Atasözleri ve deyimlerden anlaşıldığı ve günlük hayatta karşılaşıldığı kadarıyla vicdan, yanlışı telkin edebilir, kararabilir, paslanabilir. Vicdanı hataya götüren unsurlar Erdem’e göre üç tanedir: bilgisizlik, eğilimler, duygular (Erdem, age, s.104-105). Gerçekten de insan olumsuz eğilimlerle hemhal olmaktan büyük zarar görür. Ve bu şekilde kötü hareketlerin yarattığı alışkanlıklar da vicdanı şaşırtabilirler (Topçu, age, s.131). Şimdi Ömer Nasuhi Bilmen’den yapacağımız bir alıntı bizi biraz daha rahatlatacaktır: Vicdanın kıymeti pek büyüktür. Nasıl olmasın ki, vicdan bir ilahi mevhibedir (hediyedir), bir ruhi bediadır (ruhtan kaynaklanan bir güzelliktir), insana hak ve hakikati gösteren manevi bir rehberdir. Ancak vicdan layuhti (yanılmaz) değildir. Vicdan bize bilcümle (bütün) ahlaki vazifelerimizi gösteremez, bizim ne gibi şeylerle mükellef (sorumlu) olduğumuza müstakillen (kendi başına) hükmedemez. Hele vicdan çok kere bazı avamil (sebepler) tesiriyle bozulur, hataya düşer, gide gide sönük bir hale gelir. Nitekim bazı kimselere tesadüf olunur ki onlar şerri hayra (kötülüğü iyiliğe) tercih eder, dalaleti (sapkınlığı) hidayet sanır, en faziletkarane (erdemli) hareketleri birer istihza handesiyle (alaylı gülüşlerle) karşılar, en rezilane (aşağılık) hareketleri de olanca belagatleriyle alkışlamadan, yaldızlamadan sıkılmazlar. Şimdi bu bet tıynet (kötü huylu) insanlar da kendilerinin bir selim vicdana malik (sahip) olduklarını iddia eder, kendi vicdanlarını ilhamlarına tabi (yaptıkları hareketlere uygun) bulunduklarını söylemekten çekinmezler.” (Bilmen, Yüksek İslam Ahlakı, s.10). Görüldüğü gibi müellif beliğ bir lisanla, olumsuz bir insan tipini başarılı bir şekilde çizmiştir. Demek ki, bazı kimselerin büyük bir suç işledikleri halde vicdanlarının onları fazla rahatsız etmemesi, bazılarının da en ufak bir kabahat işleyince büyük bir suçluluk duygusuna kapılmaları (Güngör, age, s.59) bir tesadüf değildir.

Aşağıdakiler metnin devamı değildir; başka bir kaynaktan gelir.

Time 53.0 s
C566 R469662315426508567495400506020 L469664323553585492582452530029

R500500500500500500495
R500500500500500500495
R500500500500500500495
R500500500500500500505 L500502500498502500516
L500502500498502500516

Vicdan da eğilebilir ve kendi kimliğini yitirebilir. Bu bozulma süreci çoğunlukla kişi farkına varmadan cereyan etmektedir. Yavaş yavaş yerleşen olumsuz alışkanlıklar, işledikçe parlayan vicdanı paslandırmakta ve onu doğruyu gösteremez bir hale sokmaktadır. Peki sağlıklı bir vicdanın dayanağı nedir? Bilmen’e göre “vicdan, bir nübüvvet menbaından (kaynağından) fezeyan eden (fışkıran) ilahi bir nurdan müstefit olmalıdır (faydalanmalıdır) ki, adam akıllı tenevvür ederek (aydınlanarak) safayı aslisini (asıl berraklığını) gösterebilsin.” (Bilmen, age, s.10.). Erdem’e göre de “ancak ilahi saflığını kaybetmemiş ve vahiyden ilham almış, onunla beslenmiş bir vicdan hayır ve şerrin ölçüsü olabilir.” (Erdem, age, s.106.).
Biz ise vahyin yanında, selim bir aklın da vicdanın kriteri olabileceğini düşünüyoruz. Çünkü asli saflığını yitirmemiş bir akıl, iyi bir terbiye ile yan yana gelirse mutlak anlamda iyiye oldukça yaklaşmış demektir. Zaten hiçbir dini duygu ile tanışmamış bazı insanlarda bulunan vicdani hassasiyet bu tezi doğrulamaktadır.
Sonuç
Vicdan, tanımı net bir şekilde olmamakla birlikte, iyiyi gösteren, kötüden alıkoymaya çağıranı, doğuştan gelen, işlenmeyince bozulabilen bir iç denetim mekanizmasıdır. Onun, oluşmasında veya sağlıklı bir şekilde görevini yapmasında birçok unsurun etkisi vardır. İyi bir manevi eğitim ve terbiye ile mutlak manada iyiyi gösterebildiği gibi, olumsuz eğilimler ve daha başka caydırıcılar nedeniyle de doğrudan uzaklaşabilmektedir. Onun iyiye bağlı kalmasında vahiy ve aklın büyük öneminin olduğu anlaşılmaktadır.
Vicdanın bozulabildiğine dair en net delil atasözleri ve deyimlerdir. Çünkü insan tecrübesinin veciz bir ifadesi olan bu altın değerindeki sözler, gerçekleri büyük oranda yansıtmaktadırlar. Yine günlük hayatta birçok kez karşılaştığımız, aklen/dinen/ahlaken yanlış yapmasına rağmen, hiçbir şekilde vicdani bir sorumluluk duymayan ve “benim vicdanım rahat” diyen insan tipi de, atalar sözlerimizi ve deyimlerimizi doğrulamaktadır.